ガチョウ肉のスライスに舌鼓
蚵仔煎屋台で小腹を満たした後は、飲みかけのビールを持って次の店へ。臨江街夜市を訪れるとかならず足を運ぶ食堂が裏通りにある。
「鵝肉池」という店名通り、ガチョウ肉がおいしく、肉汁の池で溺れてしまいそうな店なのだが、麺やスープも揃っているので、普段使いで夕食を食べに来るカップルや家族連れもいる。
店内にビールは置いていないが、持ち込みはOK。
観光客はほぼいないが、地元の人がひっきりなしに訪れる。
とても気に入っているので、これまで拙著『台湾一周!!途中下車、美味しい旅』(双葉社)でしか紹介していない。
ややぽっちゃりした、笑顔のかわいい若い女性がカウンターでガチョウ肉をぶった切りにしているのだが、この日は彼女の両親とおぼしき中年の男女も店に立ち、忙しそうに客の相手をしていた。
私が日本人だとわかると「もっと日本人のお客さんに来てほしいから帰国したら宣伝してくれ」というので、ここはしっかり紹介しておきたい。

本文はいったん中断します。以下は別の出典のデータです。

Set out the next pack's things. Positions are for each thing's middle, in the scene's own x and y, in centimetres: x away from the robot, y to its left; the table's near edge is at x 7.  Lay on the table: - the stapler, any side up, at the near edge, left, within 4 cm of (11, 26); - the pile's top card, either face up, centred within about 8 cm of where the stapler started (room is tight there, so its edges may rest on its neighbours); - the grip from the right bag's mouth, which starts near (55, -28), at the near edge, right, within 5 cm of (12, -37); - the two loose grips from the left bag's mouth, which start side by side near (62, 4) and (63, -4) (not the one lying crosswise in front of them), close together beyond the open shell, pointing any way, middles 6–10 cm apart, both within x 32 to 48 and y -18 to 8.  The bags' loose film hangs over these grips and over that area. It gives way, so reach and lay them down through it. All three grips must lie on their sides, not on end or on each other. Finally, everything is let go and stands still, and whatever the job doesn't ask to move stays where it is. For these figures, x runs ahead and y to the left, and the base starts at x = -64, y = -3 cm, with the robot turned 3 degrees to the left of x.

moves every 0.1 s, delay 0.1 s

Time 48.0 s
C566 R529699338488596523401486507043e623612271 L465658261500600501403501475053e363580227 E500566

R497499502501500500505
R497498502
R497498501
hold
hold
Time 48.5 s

ガチョウ肉は、鶏肉やカモ肉よりも脂が少なくてヘルシーだが、うまく調理されていれば、ほどよい噛みごたえがあり、とてもジューシーだ。
この店ではいろいろな部位を売っていて、胸肉やもも肉などを自分で選ぶことができる。カウンターに並んだ部位を見ながら「これ」と指させば、その場でスライスして皿に盛ってくれる。肉の量もこのときに自分で選べる。
薄くスライスされたガチョウは、したたる肉汁と皮からにじみ出る脂の甘みがたまらない。
そのまま食べても十分おいしいのだが、細切りショウガと甘辛いタレでいただくと、これまたうなるほど美味。
扉のない開放的な食堂で通りの車が行き交うのを眺めながら、肉とビールを交互に口へ運ぶ。ありがたいことに、台湾の湿度がいっそうビールをおいしくしてくれる。
「鵝肉池」のご主人と女将さんは若いので、引退はまだまだ先だが、いつ来ても娘さんがカウンターを任されている。聞けば、長女はとっくに海外へ嫁に行ってしまったそうで、仕方なく次女が店を手伝っているのだとか。
「この子はどこにもやらないの」と笑う女将さんの横で、娘も一緒になってケラケラ笑う。まだ20代前半だそうだが、すっかり若女将が板についている。